2) Is it possible for nVidia to impliment an optimization that produces the same effects (just as good IQ, as it appears now, and no/minimal performance loss) given that ATi is in the process of patenting it?

Thanks in advance.
 
Ylandro said:
Are you serious? The quality of reviews has been dropping steadily for years! And not just because the influx of bad ones, but also because good ones turn bad. (Tom & Anand come to mind....)
There is hardly any reviewer out there that I trust. Dave and Brent being the very few exceptions.

Stryyder said:
You can't educate bias and unprofessinalism out of some of these guys, they get hammered here and still defend there methods with flimsy bs explanations.
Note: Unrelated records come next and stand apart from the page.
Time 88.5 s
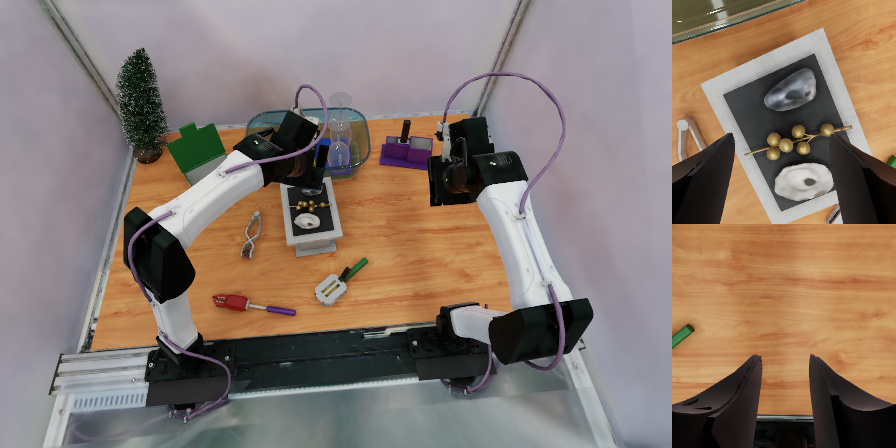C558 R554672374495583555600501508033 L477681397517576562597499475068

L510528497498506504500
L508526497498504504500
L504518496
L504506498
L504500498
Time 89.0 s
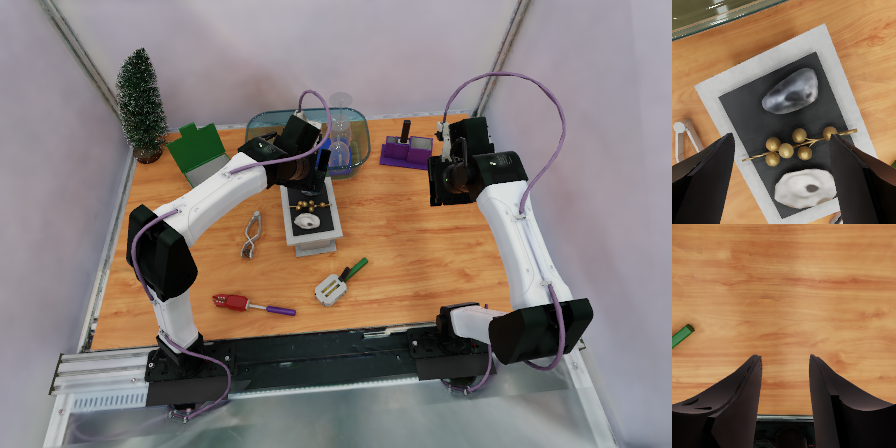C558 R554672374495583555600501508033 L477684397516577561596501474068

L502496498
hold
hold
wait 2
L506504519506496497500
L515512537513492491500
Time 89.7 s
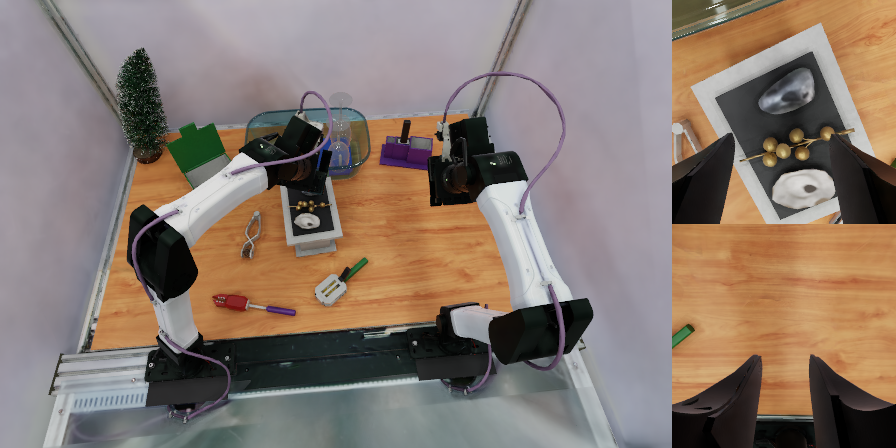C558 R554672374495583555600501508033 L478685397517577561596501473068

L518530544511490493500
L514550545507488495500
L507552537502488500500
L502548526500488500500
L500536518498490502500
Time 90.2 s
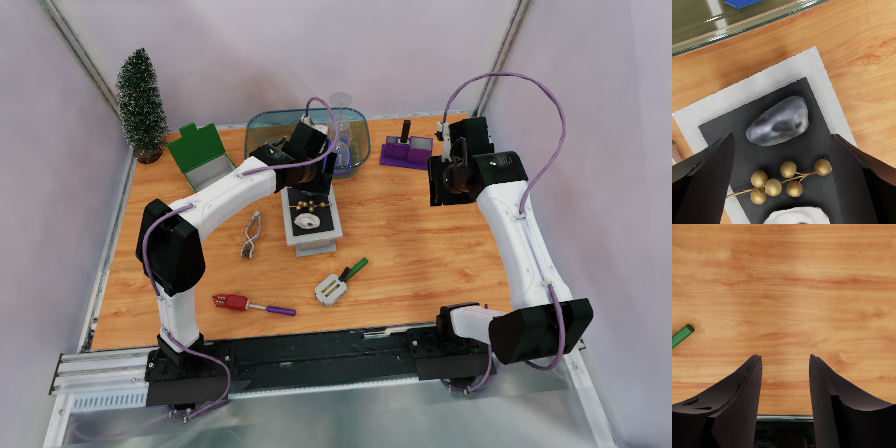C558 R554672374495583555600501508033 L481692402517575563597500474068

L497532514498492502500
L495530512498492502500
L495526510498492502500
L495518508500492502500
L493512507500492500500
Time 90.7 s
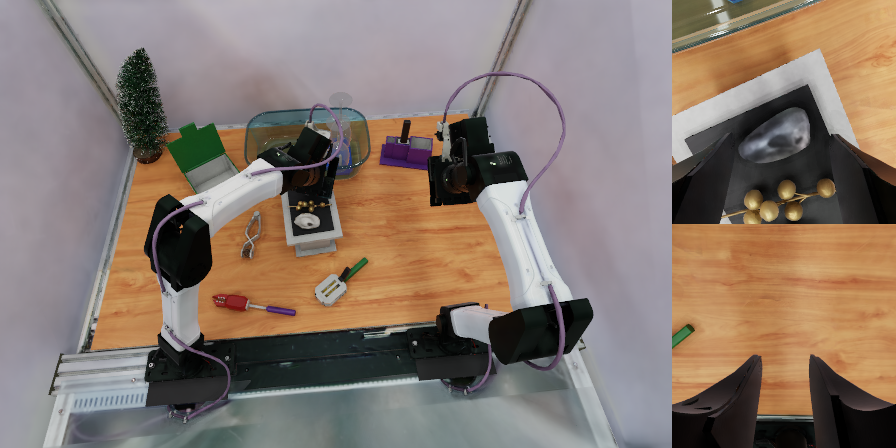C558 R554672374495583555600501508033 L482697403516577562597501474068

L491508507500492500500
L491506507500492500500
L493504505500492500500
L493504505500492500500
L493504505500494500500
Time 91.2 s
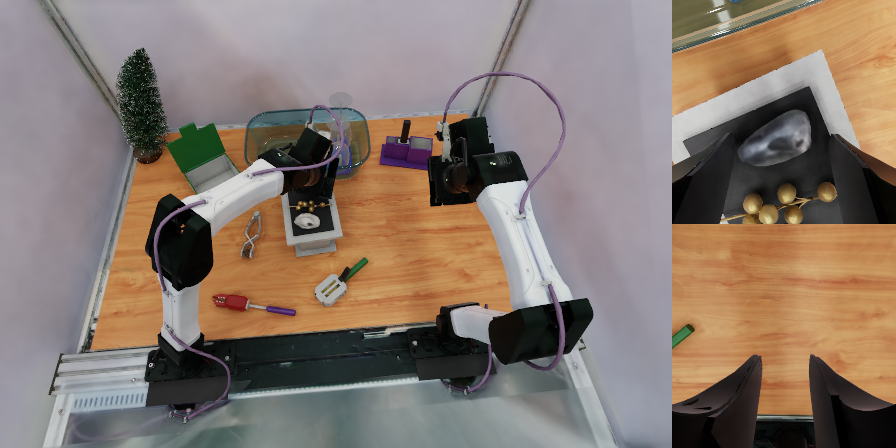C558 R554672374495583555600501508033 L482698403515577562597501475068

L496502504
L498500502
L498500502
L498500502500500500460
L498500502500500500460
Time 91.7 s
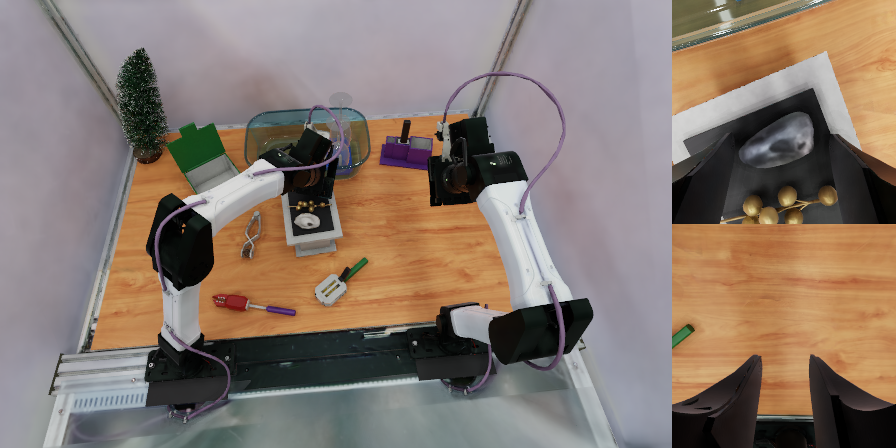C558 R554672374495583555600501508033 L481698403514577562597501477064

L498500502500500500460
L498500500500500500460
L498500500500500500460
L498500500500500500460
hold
Exactly my point. Is putting in a checkbox to allow them to bench slower any better or worse than letting them claim ATI is cheating because "they didn't tell us" or using COD shots at bilinear and then claiming the adaptive method is worse quality?

Basically, no matter what you do, a certain breed of reviewer will try to crucify you or spin it out how they want to, so the last thing you should do is pander to those guys. If you play that game, that is a no-win situation for ATI.
 
DaveBaumann said:
If there are any.
If there are any, I'm starting to think that the image quality is comprable if not exact to trilinear with this new method....I'm going a bit nuts just trying to be able to tell the difference and if I DO start to notice a difference I still can't decide if it's better or worse looking, it's too damned close.
 
digitalwanderer said:
If there are any, I'm starting to think that the image quality is comprable if not exact to trilinear with this new method....I'm going a bit nuts just trying to be able to tell the difference and if I DO start to notice a difference I still can't decide if it's better or worse looking, it's too damned close.

Yeah, kinda makes you hanker for the old days, doesn't it? :)
 
nutball said:
Yeah, kinda makes you hanker for the old days, doesn't it? :)
Nah, as much as I whine about it I kind of like change...it keeps me on me toes and helps ward off stagnation. ;)

I think in the last week or so there was a huge paradigm shift in the graphics world and I'm still kind of getting settled in to it. That doesn't mean that things are all bad, just a bit different and we're going to have to find new ways to measure some things and some new ways to compare/show features and abilities of the new hardware coming out.

I'm always hip for a challenge, and this seems more like an opportunity to try some new things more than anything else to me. 8)
 
Stryyder said:
DaveBaumann said:
While this remains as the defaul for ATI then just compare with Tri optimisations for the both.

Noting the IQ differences of course I am assuming.

digitalwanderer said:
DaveBaumann said:
If there are any.
If there are any, I'm starting to think that the image quality is comprable if not exact to trilinear with this new method....I'm going a bit nuts just trying to be able to tell the difference and if I DO start to notice a difference I still can't decide if it's better or worse looking, it's too damned close.

I actually took Dave's comment to mean any difference between Nvidia's Brilinear and ATI's Trylinear.
 
bGeek said:
Stryyder said:
DaveBaumann said:
While this remains as the defaul for ATI then just compare with Tri optimisations for the both.

Noting the IQ differences of course I am assuming.

digitalwanderer said:
DaveBaumann said:
If there are any.
If there are any, I'm starting to think that the image quality is comprable if not exact to trilinear with this new method....I'm going a bit nuts just trying to be able to tell the difference and if I DO start to notice a difference I still can't decide if it's better or worse looking, it's too damned close.

I actually took Dave's comment to mean any difference between Nvidia's Brilinear and ATI's Trylinear.

Unfortunately I took it the same way..... So is ATI adaptive trilinear on par with Brilinear or legacy Trilinear??

Why do I see reviews going from 30 pages longe to 50 in the near future.